We can monitor fish species identity and assess quality as frequently as required by integrating QAT technology at the IoT layer in the proposed BC-based FSC framework (Figure 2). The QAT technology’s innovativeness is three-fold: 1) hardware design and manufacturing have allowed for the manufacturing of a miniaturized prototype that fits in the hand of an unskilled worker and is equipped with custom-designed illumination, 2) it employs fusion AI to integrate three spectroscopy modes, combining them to outperform each one individually [34], and 3) we have developed a novel AI architecture that transcends the challenge of achieving high classification accuracy comparable to lab testing, particularly when dealing with numerous data classes. This architecture involves training specialized classification models for groups of similar fish. These models are subsequently invoked as needed by the global model, resulting in a significant enhancement in classification performance.

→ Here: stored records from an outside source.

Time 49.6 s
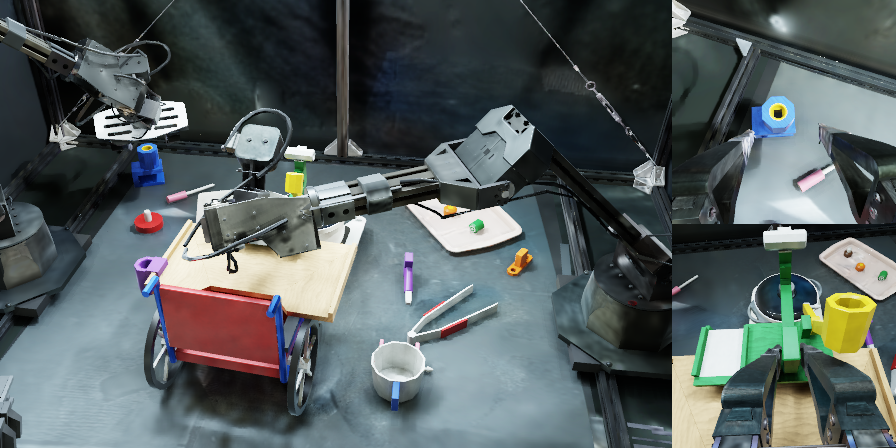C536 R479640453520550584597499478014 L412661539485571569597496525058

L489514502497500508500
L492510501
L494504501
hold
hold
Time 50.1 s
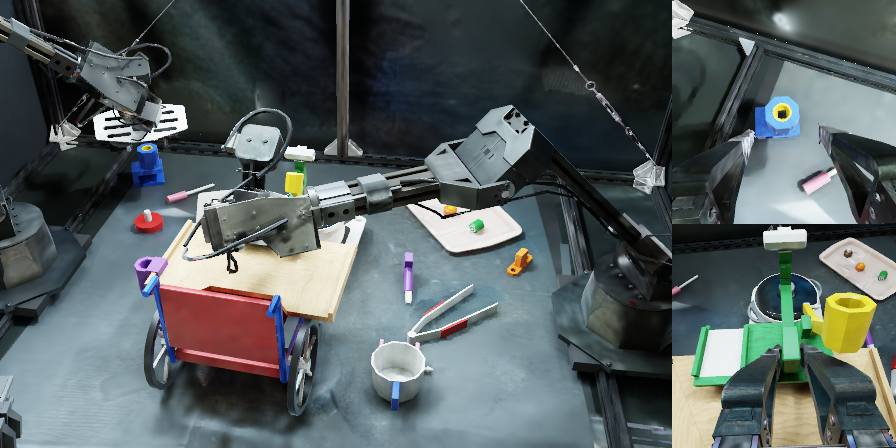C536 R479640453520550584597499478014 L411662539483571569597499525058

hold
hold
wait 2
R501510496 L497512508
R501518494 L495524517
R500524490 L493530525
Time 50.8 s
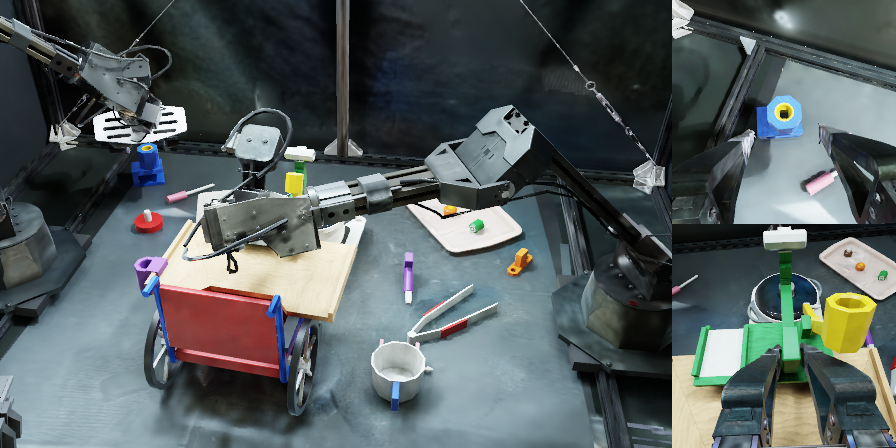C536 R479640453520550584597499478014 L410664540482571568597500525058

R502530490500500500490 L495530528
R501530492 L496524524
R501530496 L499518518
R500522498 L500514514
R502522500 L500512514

This technology can revolutionize the FSC, allowing stakeholders to use a hand-held device that can be instantly connected to an IoT-enabled BC network for non-destructive species detection and freshness assessment.
The QAT device’s ML methodology is depicted in Figure 3. Linear and quadratic discriminant analysis, Decision Trees (DT), Random Forests (RF), Naive Bayes (NB), SVM, Logistic Regression (LR), and stacking ensemble ML classification algorithms have been used to train and test the data [35].

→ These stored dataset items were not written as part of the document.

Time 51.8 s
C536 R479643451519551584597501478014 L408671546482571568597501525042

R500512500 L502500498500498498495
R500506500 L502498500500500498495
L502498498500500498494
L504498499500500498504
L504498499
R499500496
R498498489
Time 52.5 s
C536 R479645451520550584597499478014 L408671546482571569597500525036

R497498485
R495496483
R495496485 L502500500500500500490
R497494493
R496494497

The collected data was initially checked visually for quality, such as noise, saturation, and consistency. The spectra were normalized using techniques such as area-under-the-curve and min-max to finally select the best-performing normalization method. Data augmentation techniques were used to generate a larger dataset by adding random noise arrays to the spectra and shifting the original spectra vertically in both directions. All spectra were interpolated to integer values of wavelengths in nanometers so that the trained models are usable even if the wavelength values of future device versions change. Analysis techniques, including PCA and PLS, were used to reduce dimensionality in other cases. Feature/spectra from the modes were concatenated to fuse spectroscopy modes.
We evaluated the improvement in accuracy by: 1) fusing the three modes of spectroscopy: fluor, VNIR, and SWIR), 2) using each mode (fluor, VNIR, and SWIR) individually, and 3) pairing two modes (fluor-VNIR, fluor-SWIR, and VNIR-SWIR). The results revealed that the fluor mode is more effective in species identification while SWIR performs better for freshness assessment. The expected results represent the predicted species identity and freshness grade in addition to its respective level of confidence.

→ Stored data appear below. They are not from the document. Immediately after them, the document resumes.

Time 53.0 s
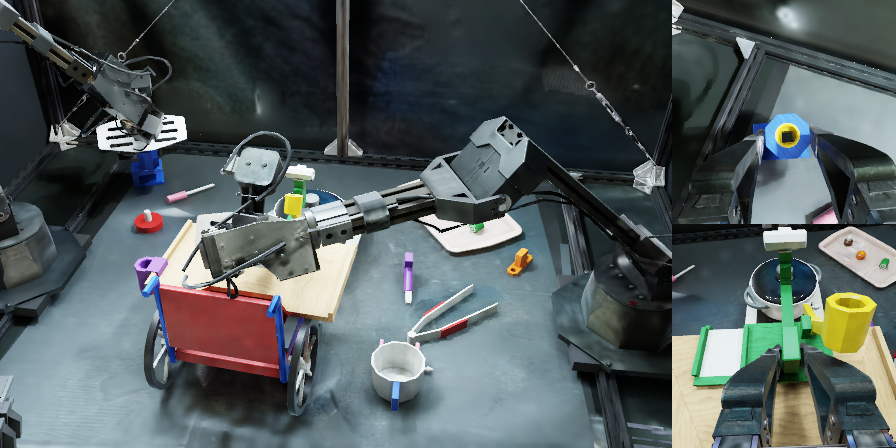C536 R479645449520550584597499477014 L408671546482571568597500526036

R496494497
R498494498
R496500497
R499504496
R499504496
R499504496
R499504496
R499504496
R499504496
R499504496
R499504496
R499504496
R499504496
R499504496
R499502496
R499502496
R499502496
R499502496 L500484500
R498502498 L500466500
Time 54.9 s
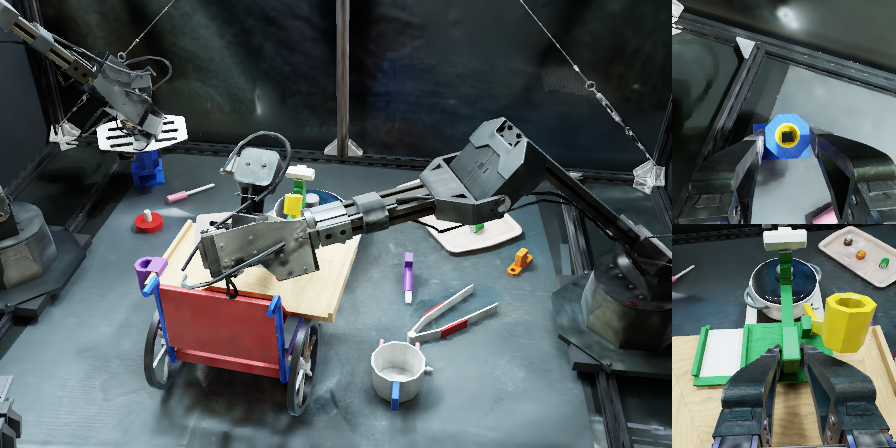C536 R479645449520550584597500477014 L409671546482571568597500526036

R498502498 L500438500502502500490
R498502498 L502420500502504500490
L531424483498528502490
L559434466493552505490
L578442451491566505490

As the output of the device, fish species names will be reported as mandated by the FDA, using the list of common seafood names [36], and fish freshness grade will be reported based on the index followed by the industry [37]. For example, the QAT device is used to scan a fish fillet, then outputs, “Wild Atlantic Salmon – 98% confidence, Grade 9 freshness – 94% confidence”. The predicted species will be compared to the previous scan outputs and a discrepancy will be flagged. Fish has a natural rate of decay even when kept at mandated temperatures and atmospheric conditions. Therefore, at each node of the SC, the freshness of a fillet is allowed to be within an acceptable range depending on the distance from the previous node. A warning will be displayed if the predicted freshness grade has a larger-than-expected degradation from the last SC node.

5. Smart Contract Implementation

Smart contracts enable FSC process automation by providing a secure, transparent, and efficient way to execute and enforce agreements among stakeholders [23]. FSC processes can be automated using smart contracts, in which each function automatically triggers an action, when specific conditions are met [38].
This section’s emphasis is discussing smart contract implementation for the proposed BC-based FSC. The framework consists of six smart contracts, each belonging to one actor: smart contract 1 for Harvester, smart contract 2 for Supplier, smart contract 3 for Manufacturer, smart contract 4 for Distributor, smart contract 5 for Retailer, and smart contract 6 for Customer (Figure 1). Each function in each smart contract is allowed to be executed by registered and authorized entities only [7]. We implement, assess, and validate smart contract 1 for the Harvester actor to control the interaction between the Harvester and the Supplier. Smart contracts 2 through 6 can be similarly implemented to facilitate purchase agreements between two successive stakeholders.
The Harvester stage consists of several essential steps: fish catching, primary processing, registering, packaging, and shipping (Figure 4). This stage is crucial to ensure the quality, traceability, and sustainability of the fish that will eventually reach consumers. QR code and Bar code readers, RFID, environmental sensors, locations, weight devices, and cameras are examples of IoT edge devices that can be integrated into the BC-based FSC. Each fish entity is defined using a set of attributes that can be categorized into: 1) Identification data, such as fish ID and fish name; 2) Location data which represents each catch location’s GPS coordinates; 3) Environmental data such as temperature, humidity, and other environmental and water quality parameters; 4) Inspection data which considers QAT device output, such as freshness level and species identification; and 5) Production data which primarily related to applied processing methods, packaging, and labeling (Figure 5).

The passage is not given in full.